Naturellement, ce constat amer la conduisit à penser à une seule et unique personne. La seule pour qui, à ce jour, elle avait ressenti une attirance allant jusqu’à lui provoquer une discrète mais non moins intense manifestation physique sous le nombril : que dirait Jarim s’il la découvrait ainsi, nue comme il n’avait jamais eu l’occasion de la voir, en compagnie de trois autres filles en train de se tripoter allègrement entre les cuisses ? Surtout, où était-il en ce moment-même ? Cela faisait plus d’un an qu’elle n’avait pas revu le garçon à qui elle avait un jour tenu, et à qui elle tenait toujours même après ces interminables mois.
Après quelques minutes où l'on entendit que le son bruissant du grattement des rasoirs, Salini retira son instrument aiguisé et recula en penchant la tête, comme une artiste appréciant son œuvre.
– Parfait, commenta-t-elle avec fierté. Ça te va vraiment mieux.
Eldria, toujours arc-boutée, bredouilla un faible merci. Elle se redressa et contempla sa zone intime d'un œil inquiet. C'était comme perdre un repère familier, quelque chose qu'on avait toujours vu quelque part et qui aurait disparu d'un seul coup, sans laisser de trace. Au fil du temps et à mesure qu’elle grandissait, elle s'était habituée à retrouver tous les jours cette légère pilosité entre ses jambes, aussi fut-elle presque étonnée de n’y voir plus que sa peau blanche, parfaitement lisse. Elle eut presque la sensation de recroiser un ami de longue date qui se serait complètement rasé les cheveux. Se penchant un peu plus en avant, elle distingua brièvement mais avec clarté toutes les composantes de sa vulve, qui paraissait remise à neuf, composantes lui ayant été plus ou moins voilées ces dernières années d'adolescence et que seule la sensation du toucher lui avait permis d'appréhender totalement jusqu'ici. Elle fit glisser deux doigts sur son pubis et fut surprise de sa douceur nouvelle, presque satinée, qu'elle n'avait plus eu l'occasion d'éprouver pleinement depuis la survenue de sa puberté.
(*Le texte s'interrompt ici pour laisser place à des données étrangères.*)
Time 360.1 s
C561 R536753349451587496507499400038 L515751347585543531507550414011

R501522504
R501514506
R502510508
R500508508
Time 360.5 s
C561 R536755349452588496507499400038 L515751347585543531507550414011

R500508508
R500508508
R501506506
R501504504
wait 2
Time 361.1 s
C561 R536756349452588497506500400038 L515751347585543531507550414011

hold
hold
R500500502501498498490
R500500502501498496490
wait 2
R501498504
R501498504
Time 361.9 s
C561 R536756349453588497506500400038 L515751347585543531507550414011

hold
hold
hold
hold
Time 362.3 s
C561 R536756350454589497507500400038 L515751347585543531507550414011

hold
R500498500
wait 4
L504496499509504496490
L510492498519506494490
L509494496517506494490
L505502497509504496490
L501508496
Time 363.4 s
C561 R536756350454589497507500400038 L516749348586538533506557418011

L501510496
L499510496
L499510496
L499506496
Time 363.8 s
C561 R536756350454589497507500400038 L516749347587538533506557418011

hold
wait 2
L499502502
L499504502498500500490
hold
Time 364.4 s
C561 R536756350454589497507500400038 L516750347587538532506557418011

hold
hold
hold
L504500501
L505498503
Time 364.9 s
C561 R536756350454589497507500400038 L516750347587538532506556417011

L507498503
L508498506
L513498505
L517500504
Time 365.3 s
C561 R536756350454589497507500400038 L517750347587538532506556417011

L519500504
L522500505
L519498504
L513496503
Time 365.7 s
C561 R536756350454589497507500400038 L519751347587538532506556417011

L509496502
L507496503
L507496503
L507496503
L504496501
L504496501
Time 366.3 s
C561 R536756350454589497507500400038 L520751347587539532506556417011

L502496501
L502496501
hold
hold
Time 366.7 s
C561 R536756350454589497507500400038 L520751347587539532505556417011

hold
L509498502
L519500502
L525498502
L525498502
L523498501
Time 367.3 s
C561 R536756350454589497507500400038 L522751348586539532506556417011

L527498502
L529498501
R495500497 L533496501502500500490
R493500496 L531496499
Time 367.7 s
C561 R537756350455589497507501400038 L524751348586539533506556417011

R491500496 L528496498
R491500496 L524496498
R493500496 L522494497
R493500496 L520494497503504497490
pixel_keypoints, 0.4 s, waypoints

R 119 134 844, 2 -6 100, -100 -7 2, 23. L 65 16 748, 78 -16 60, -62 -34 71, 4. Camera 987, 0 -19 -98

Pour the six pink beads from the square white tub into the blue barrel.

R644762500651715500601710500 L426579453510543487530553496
Elle releva la tête et fut surprise de découvrir que ses trois amies l'observaient intensément. Alors que la veille, elle se serait empressée de se recroqueviller sur elle-même et se serait sentie honteuse de se retrouver ainsi dévisagée dans cette situation, aujourd'hui elle se contenta de s’éclaircir la gorge comme si de rien n’était et de se rassoir, le dos droit, les jambes rabattues. En cet instant, elles étaient toutes quatre sur un pied d’égalité, aucune n’ayant plus rien à cacher aux autres. De cette situation inédite, une complicité sans faille naquit entre elles. Désormais, elles pouvaient tout montrer, et tout se dire. Seule Dricielle paraissait peut-être encore plus ou moins déboussolée.